Tools matter, but they work best when chosen to fit how your team operates rather than the other way around. Starting with a tool and building processes around it often leads to frustration.

Key tool categories include version control systems, CI/CD platforms, containerization tools, and monitoring solutions. The best tool is usually the one your team will actually use consistently, not necessarily the one with the most features.

Common DevOps Anti-Patterns to Avoid

1. Creating a siloed DevOps team

Creating a separate "DevOps team" that sits between development and operations defeats the purpose. DevOps is a culture and a set of practices, not a team name or job title. When DevOps becomes another silo, the collaboration it's meant to create doesn't happen.

2. Automating everything at once

Trying to automate every process at the same time rarely works. An incremental approach is more practical: start with high-impact areas, demonstrate value, and build momentum from there.

3. Chasing new tools over proven DevOps methods

Constantly switching to the latest tools without mastering current ones creates churn without progress. Tools serve processes and strategy. When that relationship flips, teams spend more time learning tools than delivering software.

4. Sacrificing quality for speed

DevOps aims for both speed and reliability, not one at the expense of the other. Skipping tests or cutting corners to release faster creates technical debt that slows everything down later.

5. Neglecting documentation and knowledge sharing

Undocumented processes and knowledge that exists only in certain people's heads create bottlenecks. When those people are unavailable, work stops. Documentation and active knowledge sharing build resilience into the team.

How to Implement DevOps in Your Organization

Getting started with DevOps doesn't require transforming everything at once.
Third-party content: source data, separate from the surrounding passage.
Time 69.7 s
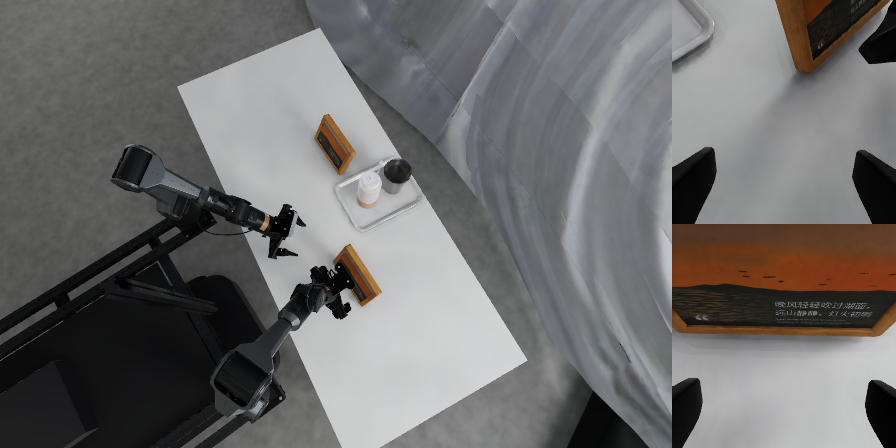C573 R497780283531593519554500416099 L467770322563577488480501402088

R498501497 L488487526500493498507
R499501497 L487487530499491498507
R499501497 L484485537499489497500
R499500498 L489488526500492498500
A phased approach tends to work better:

  • Assess current state: Look at existing processes, tools, and team dynamics
  • Start small: Pick one team or project as a pilot
  • Build cross-functional teams: Include developers, operations, and security together
  • Automate incrementally: Begin with CI/CD, then expand automation over time
  • Measure and iterate: Track metrics and adjust based on what you learn

FAQs about DevOps Best Practices

What are the 7 C's of DevOps?

The 7 C's refer to continuous development, continuous integration, continuous testing, continuous deployment, continuous delivery, continuous monitoring, and continuous feedback. They represent the ongoing, cyclical nature of DevOps work.
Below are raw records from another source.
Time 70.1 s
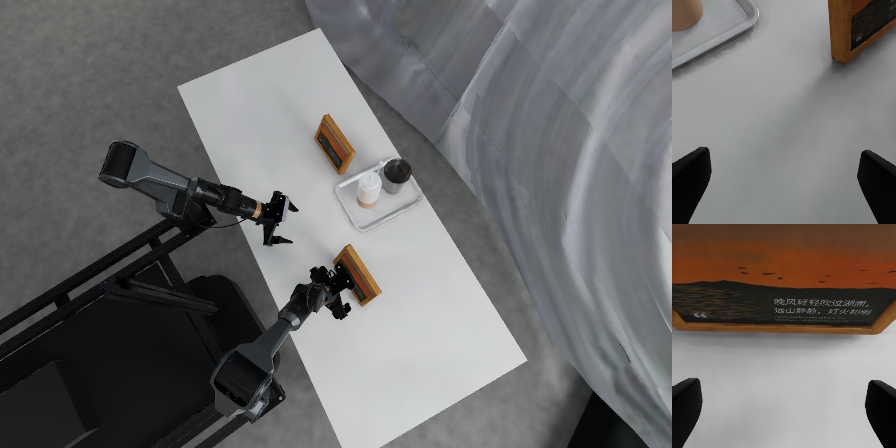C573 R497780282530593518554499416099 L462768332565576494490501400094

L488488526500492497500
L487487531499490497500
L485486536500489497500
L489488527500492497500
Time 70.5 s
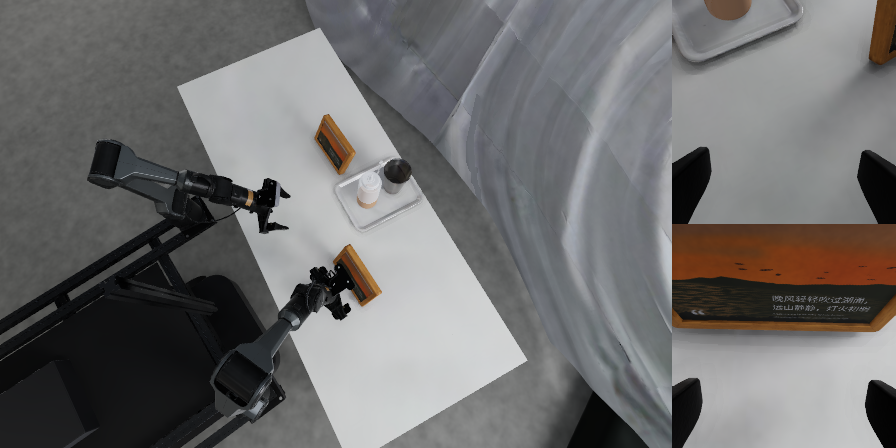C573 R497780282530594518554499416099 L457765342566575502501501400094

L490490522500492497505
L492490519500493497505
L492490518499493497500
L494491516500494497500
What are the three P's of DevOps?

The three P's are People, Process, and Product. Successful DevOps requires cultural change (people), streamlined workflows (process), and appropriate tools (product) working together.

What is the difference between DevOps and DevSecOps?
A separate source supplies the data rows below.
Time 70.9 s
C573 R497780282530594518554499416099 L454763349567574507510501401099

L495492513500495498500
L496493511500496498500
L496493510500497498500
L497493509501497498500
DevOps focuses on collaboration between development and operations teams. DevSecOps extends this by integrating security practices throughout the entire development lifecycle, making security everyone's responsibility from the start rather than a final checkpoint.

How long does it take for an organization to implement a DevOps strategy?

Timelines vary based on organization size, existing processes, and cultural readiness. Most organizations see initial improvements within a few months, while full transformation typically takes one to two years of ongoing iteration.